Zap! Scenes that almost certainly do not appear in the comic for $500, Alex. Ian Hannin of Avalon Studios takes over colors this month. As we get going this month, the Sinister Five have decamped to the Hamptons, to what we’re told is one of Kingpin’s houses, but since he’s fled the country after the events of USM 12, it’s up for grabs. I think Electro took them there? The explanation is delivered in a panel where the people talking are in the background and all five of them have a full head of black hair. Uh, whoops. Anyway, it is from this home that Norman calls the President. Then we jump forward to after the call, and Fury has been summoned to the White House.


Fury kinda getting what he gave Peter last issue is kind of amusing.

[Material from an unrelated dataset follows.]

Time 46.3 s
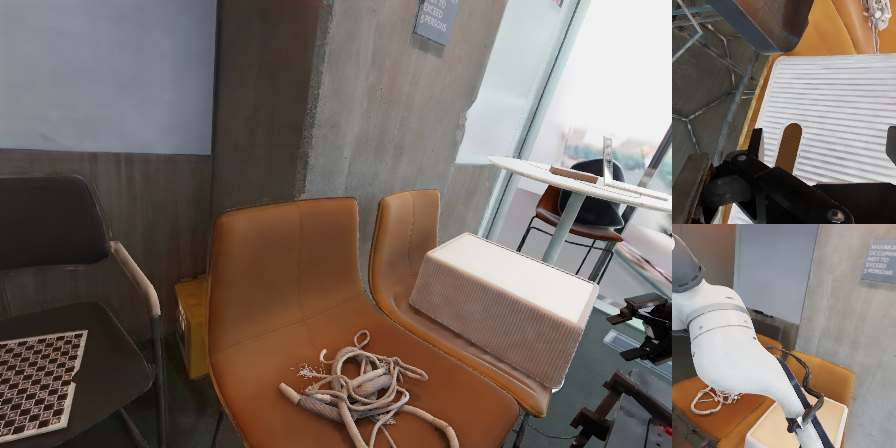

On his way out from the browbeating, Nick gets a phone call, and it’s Osborn, saying he hopes Nick enjoys prison more than he did. So, if the bad guys are planning to release their footage or whatever, why not preemptively release the footage of them killing 35 government agents? It’s 2003, any attack on a government stooge is an attack on AMERICA, as far as the majority is concerned. George W. Bush, the president who let 9/11 happen, is a year away from winning a 2nd term by promising to “keep America safe.” I mean this is the American public they talked into the war in Iraq and “Freedom Fries” and whatnot, this is a layup, play the game smarter. “Norman Osborn is a terrorist” is literally all they need to say. Even if that was as fake as the infamous “yellow cake” that proved Iraq was developing WMDs, the public would call for his hanging in 2003 as soon as they said the word “terrorist.” Can you tell I have a lot of pent up frustration from watching all this play out at the time? But I guess that’s not the story Bendis wants to tell. Still. Seems like an easy out. Well, anyway, Norman tells the boys he plans to destroy Fury, and they’re welcome to help him or not, but if he & Otto get away with their plan, they’ll not only get their revenge, but walk away free men. The others are incredulous, Kraven pointing out they’re technically terrorists (They sure are!).

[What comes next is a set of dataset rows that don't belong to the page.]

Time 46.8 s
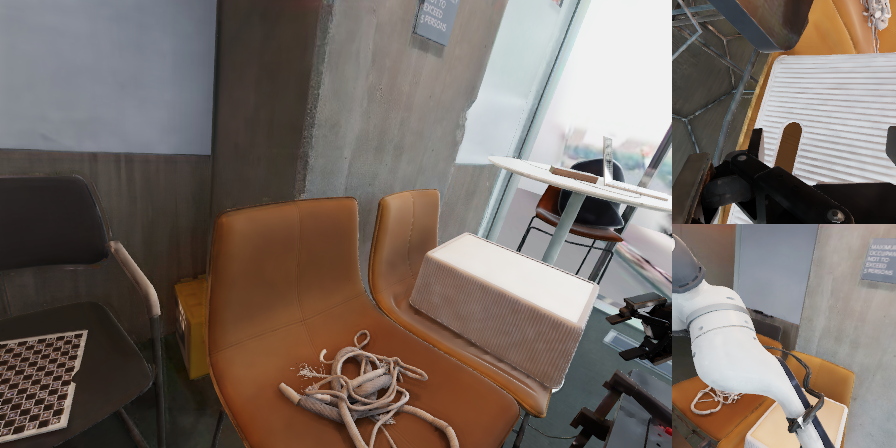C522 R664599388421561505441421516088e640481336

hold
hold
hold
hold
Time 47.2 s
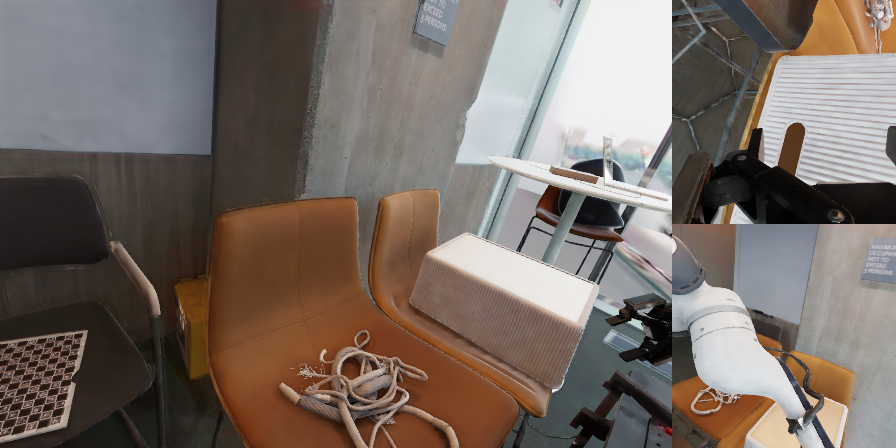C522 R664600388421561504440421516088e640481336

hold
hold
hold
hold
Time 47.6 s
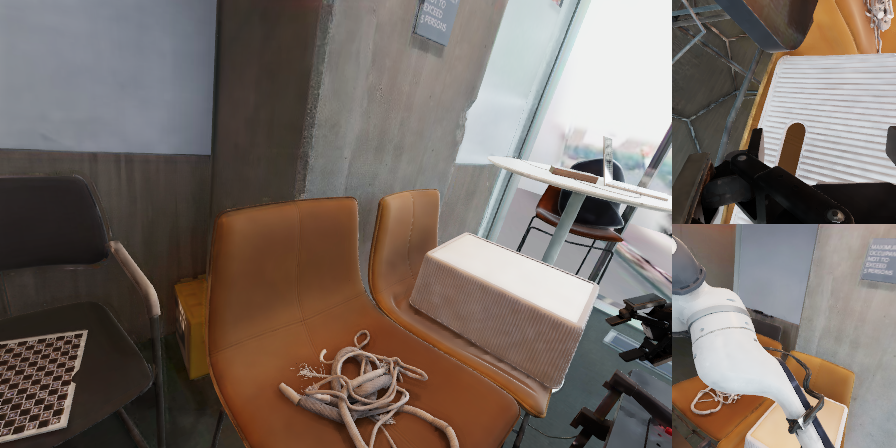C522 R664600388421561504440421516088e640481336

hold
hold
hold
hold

Again, it would take Donald Rumsfeld and Karl Rove a short lunch to come up with a narrative to sell executing these guys on live TV that would work on the majority of 2003 Americans, but whatever.

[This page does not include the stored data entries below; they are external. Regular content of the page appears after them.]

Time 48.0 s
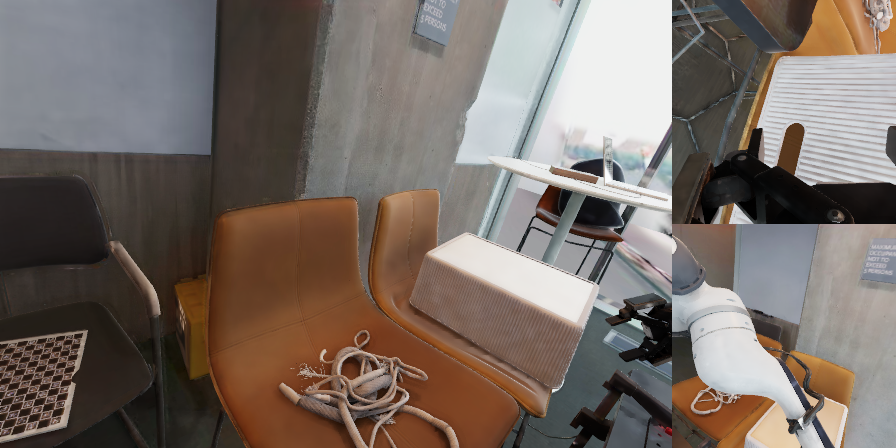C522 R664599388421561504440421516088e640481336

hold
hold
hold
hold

So Fury, the Ultimates and a bunch of stormtroopers raid the offices of the production company, and quickly learn Osborn was lying. Cut to Otto uploading something or other, after which they have to leave fast to avoid a trace, then back to the Triskelion, where Peter Parker is just standing around in his Spider-Suit. This series really delivers the kind of pulse-pounding action you’d expect in a Spider-Man/Ultimates crossover. With nothing else to do, Peter calls May, just to hear her voice, really. She mentions, not for the first time, that she has her “wine class” tonight. Is that her lying about going to therapy? Do I kind of remember that or did I make it up? Well, he hangs up, and then there’s this extremely 2000s scene…

All that’s missing is the tech saying something just slightly complicated and Fury saying, “In English, nerd!” Then all the power goes out. People worry this means Hulk or Magneto will escape captivity (And, like, why don’t they?) and then Electro busts in.



Bendis just didn’t grasp what a crossover event needs in these early stabs. This isn’t a bad story, per se (Well, yet), but all of us, including him, had read enough comics to expect something more exciting than 3 issues of supervillain group therapy from a crossover. It can’t take until the last page of issue 4 of a 6-issue series to get to the point. Meanwhile, you’re flashing back to Norman making a phone call that happened in the previous issue and stuff. So much time wasted. Like I said in the Secret War posts, he gets better at this, but there’s some growing pains. It’s not a kind of project he was geared up for.